Distributed Systems & Scaling · Topic 147

Sharding by ID vs. Sharding by Vector (Spatial sharding)

Sharding by ID (e.g. hash of point ID or key range) assigns points to shards regardless of their vector; every query must be sent to all shards and results merged (e.g. top-K across shards). Load is even and implementation is straightforward. Spatial sharding (by vector) assigns points to shards by region in vector space (e.g. using IVF-style clusters); a query can be routed to the nearest shards only, reducing work per query but requiring routing logic and rebalancing when data drifts. The choice depends on scaling goals and query patterns.

Summary

Sharding by ID (hash of point ID or key range): points assigned regardless of vector; every query goes to all shards, results merged (e.g. top-K across shards). Even load, straightforward. Spatial sharding (by vector): points assigned by region in vector space (e.g. IVF-style clusters); query routed to nearest shards only—less work per query but routing and rebalancing when data drifts.
Choice depends on scaling goals and query patterns. See coordinator merge logic and splitting vectors across nodes.
Pipeline: ID—send query to all shards, merge top-k. Spatial—route query to nearest shards by vector, merge top-k. Trade-off: ID is simpler and even; spatial reduces fan-out but needs routing and rebalancing. Practical tip: use ID unless query latency and fan-out cost justify spatial.

Comparing strategies

ID-based sharding: assign each point to a shard by hash(document_id) mod N or by key range. Queries are sent to every shard; each shard returns its local top-k; the coordinator merge-sorts by distance and returns the global top-k. Load is even across shards; implementation is straightforward. No routing logic is needed.

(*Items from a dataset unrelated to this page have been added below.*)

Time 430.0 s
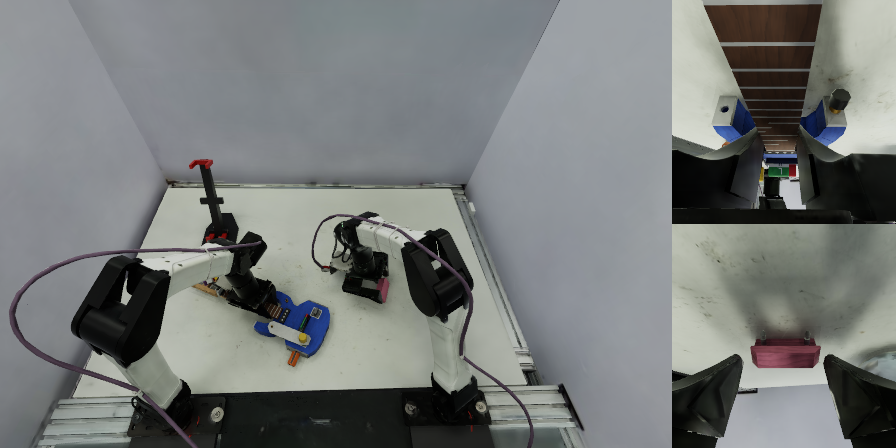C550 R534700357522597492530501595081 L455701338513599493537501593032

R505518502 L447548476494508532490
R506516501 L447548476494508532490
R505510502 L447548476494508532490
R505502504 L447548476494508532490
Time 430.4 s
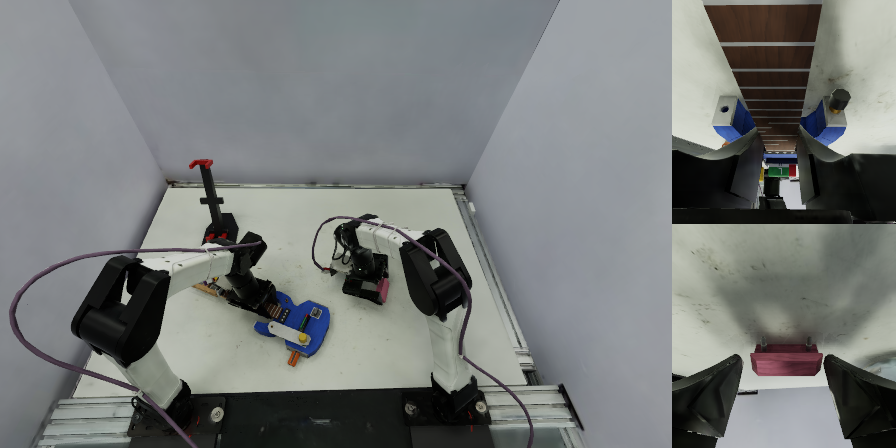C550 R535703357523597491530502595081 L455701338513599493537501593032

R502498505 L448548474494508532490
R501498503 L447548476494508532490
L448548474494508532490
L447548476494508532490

Spatial sharding: assign points to shards by region in vector space (e.g. cluster centroids as in IVF; each shard owns a subset of clusters). At query time, the coordinator determines which shards are nearest to the query vector (e.g. by querying cluster centroids) and sends the query only to those shards. Fewer shards per query mean lower latency and less merge work, but routing logic and rebalancing when data or query distribution drifts are required.

Routing and merge logic

The coordinator fans out the query to the relevant shards, collects top-k (or more) from each, and merges into a global top-k. For ID sharding, all shards are queried; for spatial, only the nearest shards. Merge logic and how many candidates to request per shard affect recall and latency. Pipeline: route to shards, run ANN per shard, merge by distance. Trade-off: ID is simpler and even; spatial reduces fan-out but needs routing and rebalancing. Practical tip: use ID unless query latency and fan-out cost justify spatial.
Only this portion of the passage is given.